Leetcode #1994: The Number of Good Subsets
In this guide, we solve Leetcode #1994 The Number of Good Subsets in Python and focus on the core idea that makes the solution efficient.
You will see the intuition, the step-by-step method, and a clean Python implementation you can use in interviews.

Problem Statement
You are given an integer array nums. We call a subset of nums good if its product can be represented as a product of one or more distinct prime numbers.
Quick Facts
- Difficulty: Hard
- Premium: No
- Tags: Bit Manipulation, Array, Hash Table, Math, Dynamic Programming, Bitmask, Counting, Number Theory
Intuition
Fast membership checks and value lookups are the heart of this problem, which makes a hash map the natural choice.

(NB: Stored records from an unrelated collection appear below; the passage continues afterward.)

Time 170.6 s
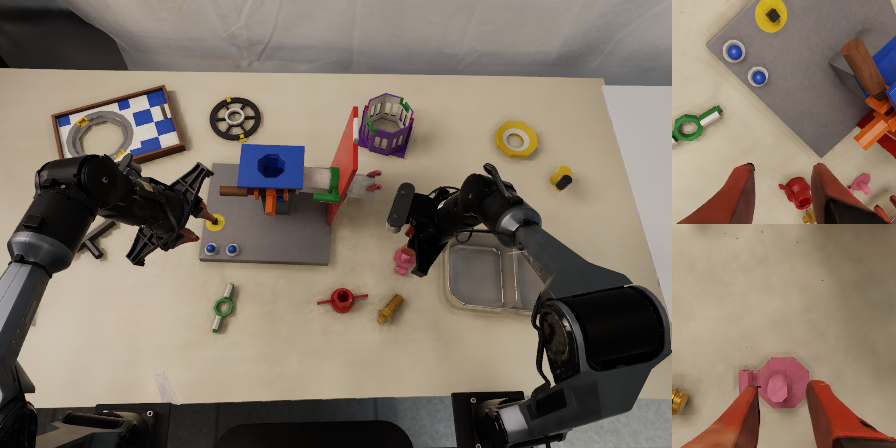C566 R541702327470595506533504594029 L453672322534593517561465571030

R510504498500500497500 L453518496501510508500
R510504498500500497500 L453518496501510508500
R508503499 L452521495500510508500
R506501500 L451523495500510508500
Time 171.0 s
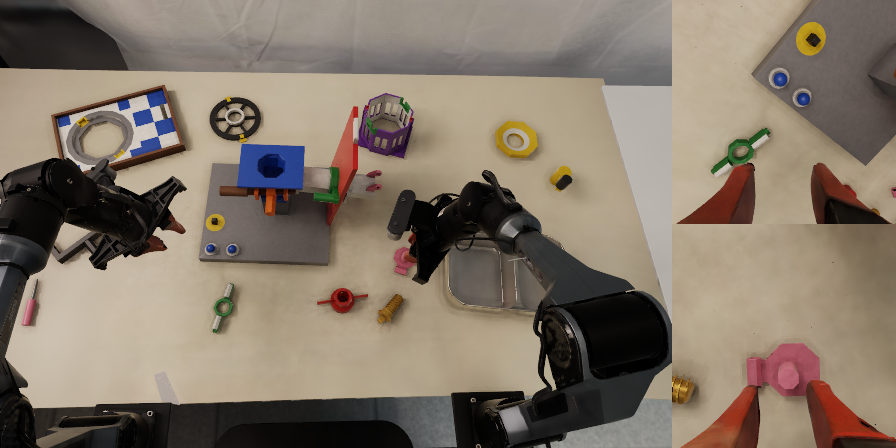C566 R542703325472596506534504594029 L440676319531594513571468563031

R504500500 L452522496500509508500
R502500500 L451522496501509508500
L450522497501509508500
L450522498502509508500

By storing what we have already seen (or counts/indexes), we can answer the question in one pass without backtracking.
Approach
Scan the input once, using the map to detect when the condition is satisfied and to update state as you go.
This keeps the solution linear while remaining easy to explain in an interview setting.
Steps:
- Initialize a hash map for seen items or counts.

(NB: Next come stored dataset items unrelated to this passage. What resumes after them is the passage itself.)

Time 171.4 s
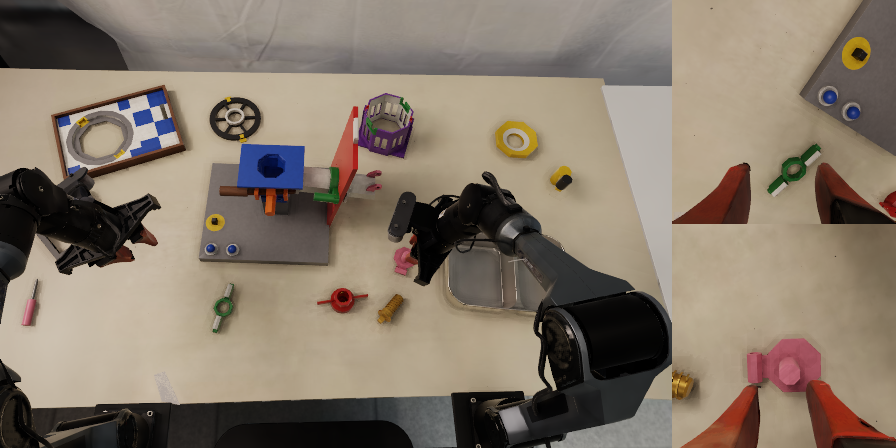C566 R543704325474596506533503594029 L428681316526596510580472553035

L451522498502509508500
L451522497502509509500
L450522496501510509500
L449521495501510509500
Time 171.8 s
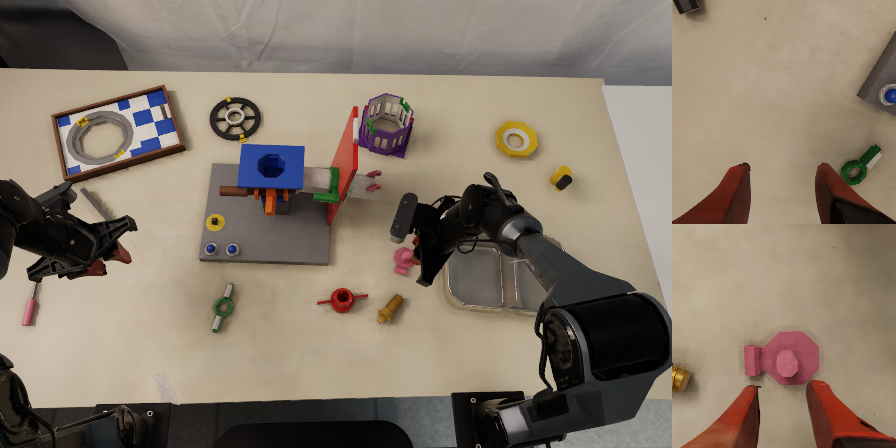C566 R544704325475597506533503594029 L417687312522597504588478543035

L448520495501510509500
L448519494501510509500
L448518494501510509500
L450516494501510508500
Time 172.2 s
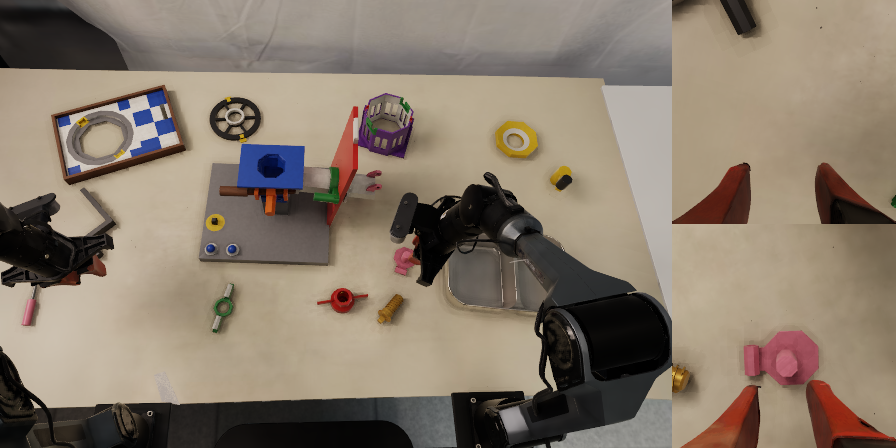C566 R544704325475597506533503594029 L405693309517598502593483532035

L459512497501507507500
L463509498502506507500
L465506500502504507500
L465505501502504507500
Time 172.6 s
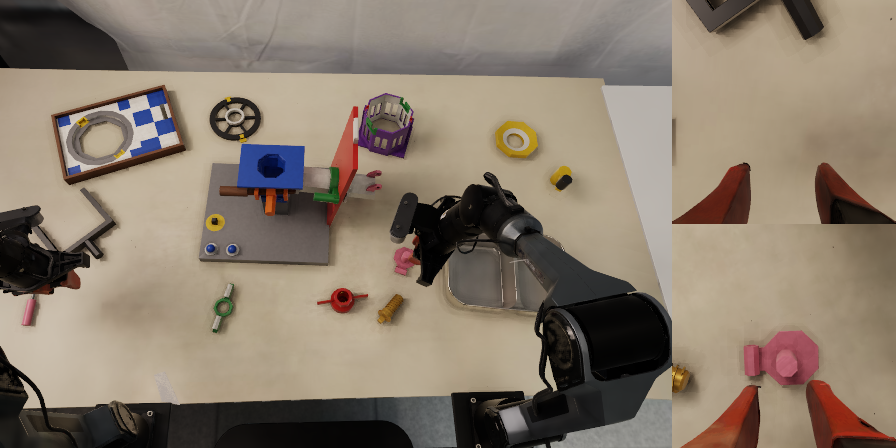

- Iterate through the input, querying/updating the map.
- Return the first valid result or the final computed value.
Example
Input: nums = [1,2,3,4]
Output: 6
Explanation: The good subsets are:
- [1,2]: product is 2, which is the product of distinct prime 2.
- [1,2,3]: product is 6, which is the product of distinct primes 2 and 3.

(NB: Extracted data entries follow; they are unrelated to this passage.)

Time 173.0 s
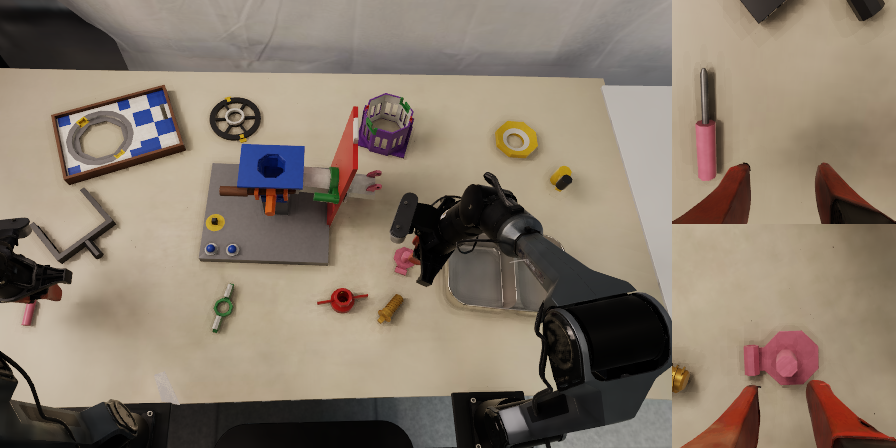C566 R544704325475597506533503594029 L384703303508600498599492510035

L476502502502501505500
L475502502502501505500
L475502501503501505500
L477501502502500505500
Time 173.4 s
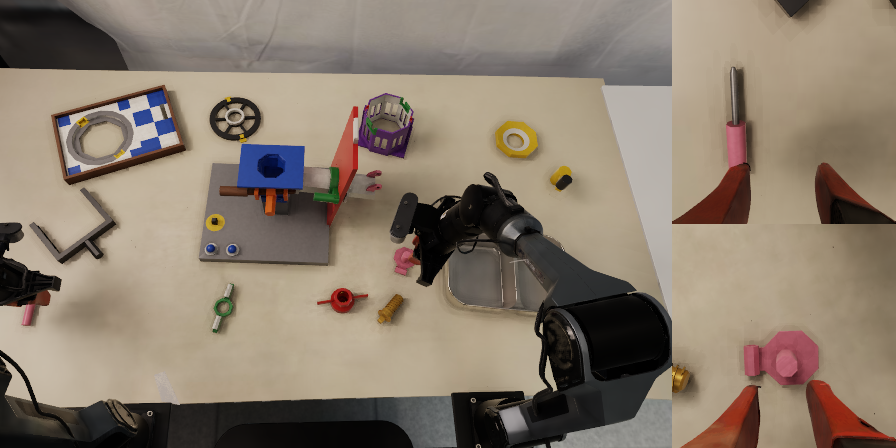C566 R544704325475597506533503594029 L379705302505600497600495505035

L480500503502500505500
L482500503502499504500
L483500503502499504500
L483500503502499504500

- [1,3]: product is 3, which is the product of distinct prime 3.
- [2]: product is 2, which is the product of distinct prime 2.
- [2,3]: product is 6, which is the product of distinct primes 2 and 3.
- [3]: product is 3, which is the product of distinct prime 3.
Python Solution
class Solution:
def numberOfGoodSubsets(self, nums: List[int]) -> int:
primes = [2, 3, 5, 7, 11, 13, 17, 19, 23, 29]
cnt = Counter(nums)
mod = 10**9 + 7
n = len(primes)
f = [0] * (1 << n)
f[0] = pow(2, cnt[1])
for x in range(2, 31):
if cnt[x] == 0 or x % 4 == 0 or x % 9 == 0 or x % 25 == 0:
continue
mask = 0
for i, p in enumerate(primes):
if x % p == 0:
mask |= 1 << i
for state in range((1 << n) - 1, 0, -1):
if state & mask == mask:
f[state] = (f[state] + cnt[x] * f[state ^ mask]) % mod
return sum(f[i] for i in range(1, 1 << n)) % mod
Complexity
The time complexity is O(n). The space complexity is O(n).
Edge Cases and Pitfalls
Watch for boundary values, empty inputs, and duplicate values where applicable. If the problem involves ordering or constraints, confirm the invariant is preserved at every step.
Summary
This Python solution focuses on the essential structure of the problem and keeps the implementation interview-friendly while meeting the constraints.